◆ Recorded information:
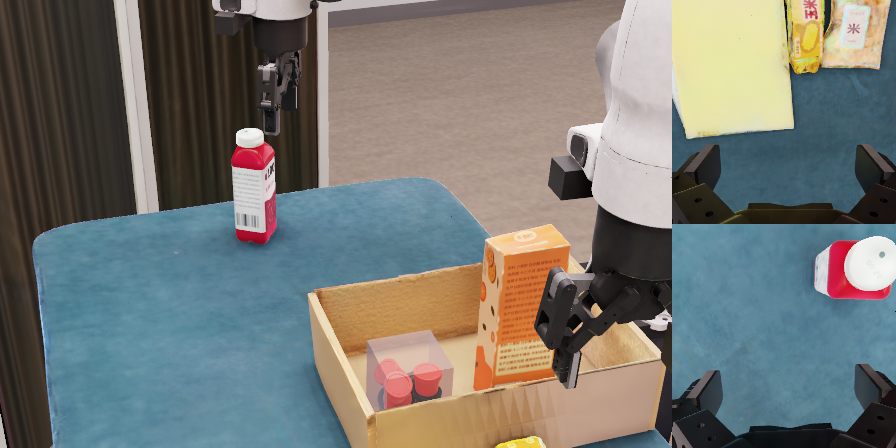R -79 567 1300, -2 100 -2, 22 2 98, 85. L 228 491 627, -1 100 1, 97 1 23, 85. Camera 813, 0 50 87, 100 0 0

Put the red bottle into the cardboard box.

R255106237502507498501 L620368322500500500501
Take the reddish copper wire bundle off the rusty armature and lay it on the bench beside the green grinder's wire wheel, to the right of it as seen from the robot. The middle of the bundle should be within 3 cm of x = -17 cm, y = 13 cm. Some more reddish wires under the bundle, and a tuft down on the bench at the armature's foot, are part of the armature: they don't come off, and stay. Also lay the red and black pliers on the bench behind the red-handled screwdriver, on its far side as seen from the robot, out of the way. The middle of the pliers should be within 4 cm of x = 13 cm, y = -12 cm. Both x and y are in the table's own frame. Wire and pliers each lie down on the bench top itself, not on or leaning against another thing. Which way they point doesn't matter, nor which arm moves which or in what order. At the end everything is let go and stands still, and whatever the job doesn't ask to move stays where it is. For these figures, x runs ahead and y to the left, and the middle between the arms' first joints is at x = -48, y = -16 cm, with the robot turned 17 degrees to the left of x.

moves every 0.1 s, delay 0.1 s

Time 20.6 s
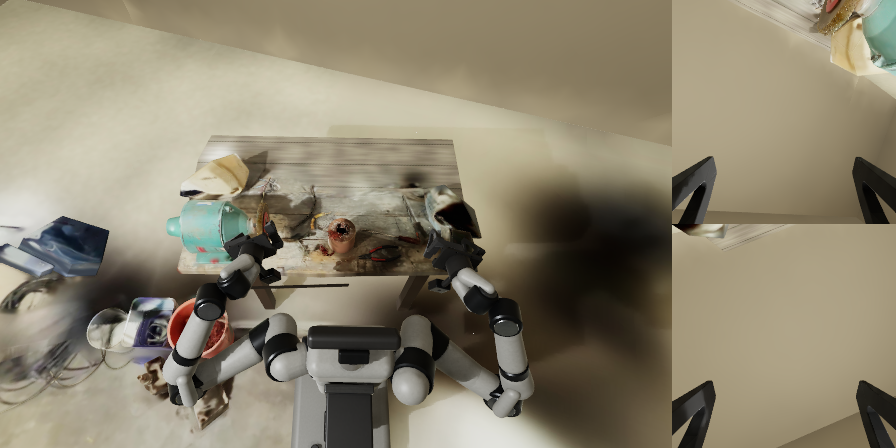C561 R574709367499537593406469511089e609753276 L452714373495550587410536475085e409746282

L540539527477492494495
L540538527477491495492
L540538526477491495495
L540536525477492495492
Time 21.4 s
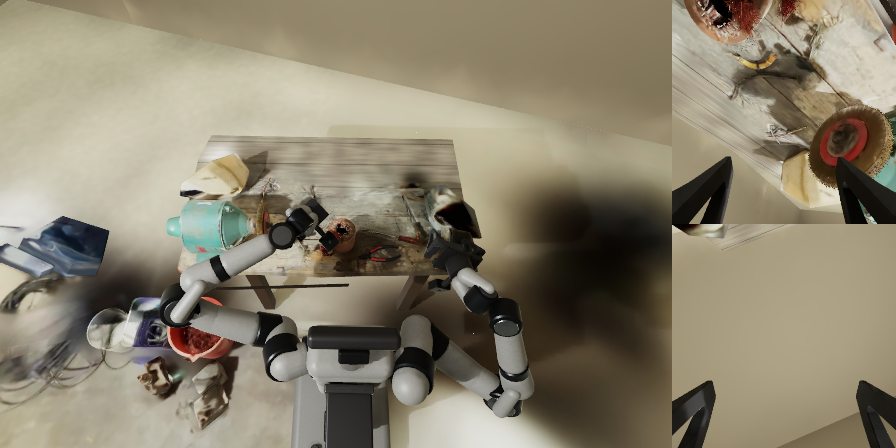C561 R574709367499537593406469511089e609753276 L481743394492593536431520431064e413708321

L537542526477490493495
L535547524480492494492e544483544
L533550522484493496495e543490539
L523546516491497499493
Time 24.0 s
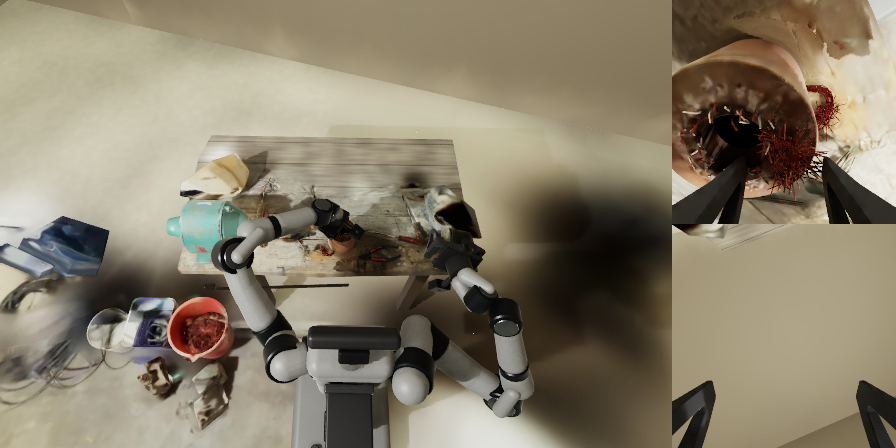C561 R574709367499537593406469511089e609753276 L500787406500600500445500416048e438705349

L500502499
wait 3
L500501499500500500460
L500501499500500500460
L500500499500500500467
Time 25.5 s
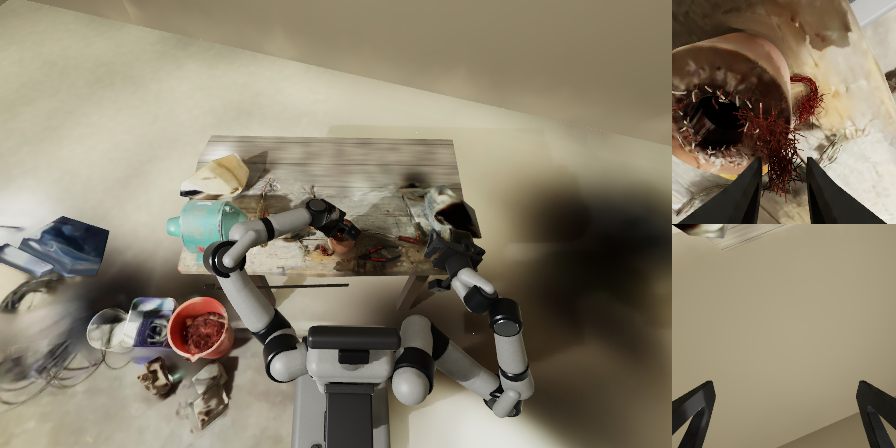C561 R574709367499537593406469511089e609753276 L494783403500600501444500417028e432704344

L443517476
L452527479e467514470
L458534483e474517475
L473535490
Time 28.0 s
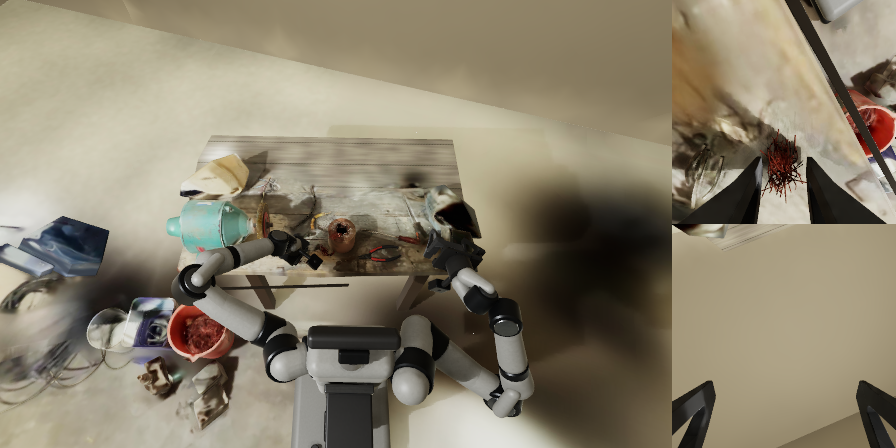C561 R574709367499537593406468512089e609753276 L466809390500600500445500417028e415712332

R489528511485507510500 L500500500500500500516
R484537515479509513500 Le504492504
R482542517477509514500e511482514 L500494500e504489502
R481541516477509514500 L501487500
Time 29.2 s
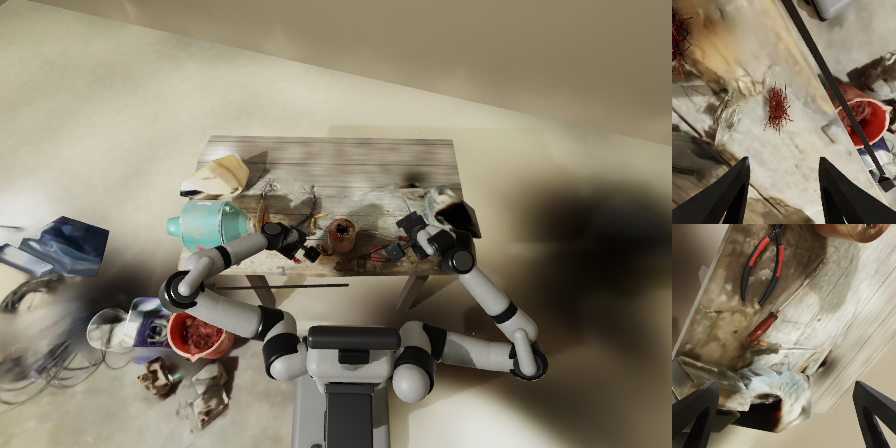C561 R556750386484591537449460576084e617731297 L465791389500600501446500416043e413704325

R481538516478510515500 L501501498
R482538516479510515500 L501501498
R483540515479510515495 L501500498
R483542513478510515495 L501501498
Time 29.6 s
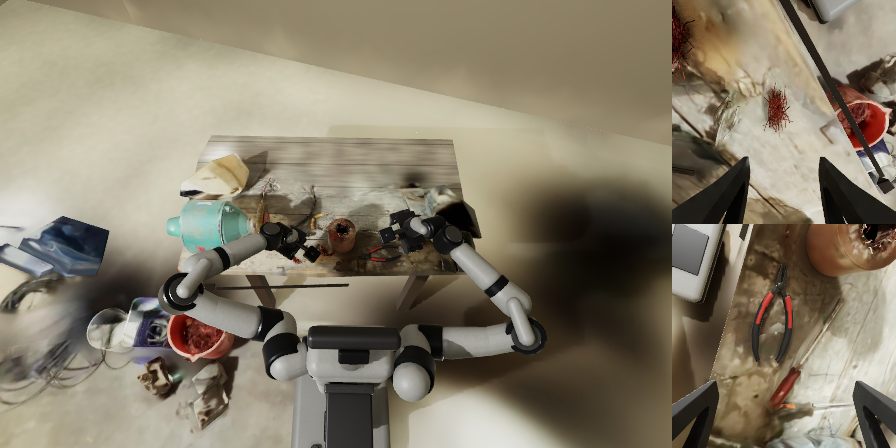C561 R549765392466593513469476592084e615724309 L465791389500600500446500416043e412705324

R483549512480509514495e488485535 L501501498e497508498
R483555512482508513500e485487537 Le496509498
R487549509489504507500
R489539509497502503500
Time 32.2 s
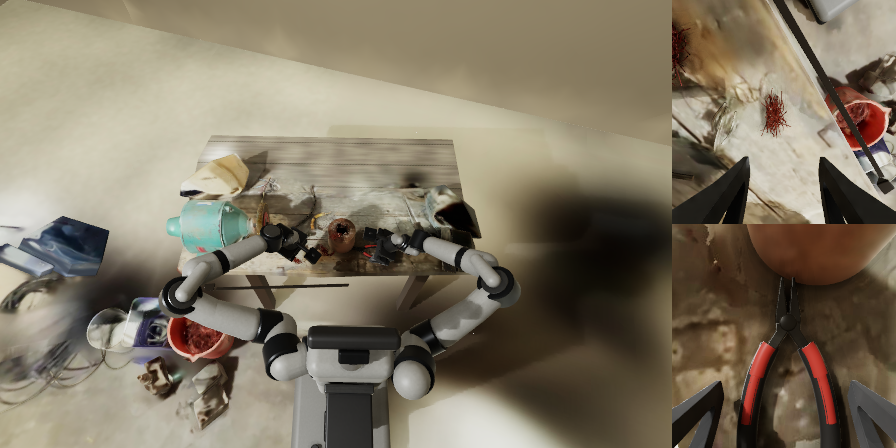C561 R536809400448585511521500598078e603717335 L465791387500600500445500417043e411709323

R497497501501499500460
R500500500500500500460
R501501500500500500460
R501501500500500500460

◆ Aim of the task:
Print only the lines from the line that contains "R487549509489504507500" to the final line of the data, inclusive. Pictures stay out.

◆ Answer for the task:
R487549509489504507500
R489539509497502503500
Time 32.2 s
C561 R536809400448585511521500598078e603717335 L465791387500600500445500417043e411709323

R497497501501499500460
R500500500500500500460
R501501500500500500460
R501501500500500500460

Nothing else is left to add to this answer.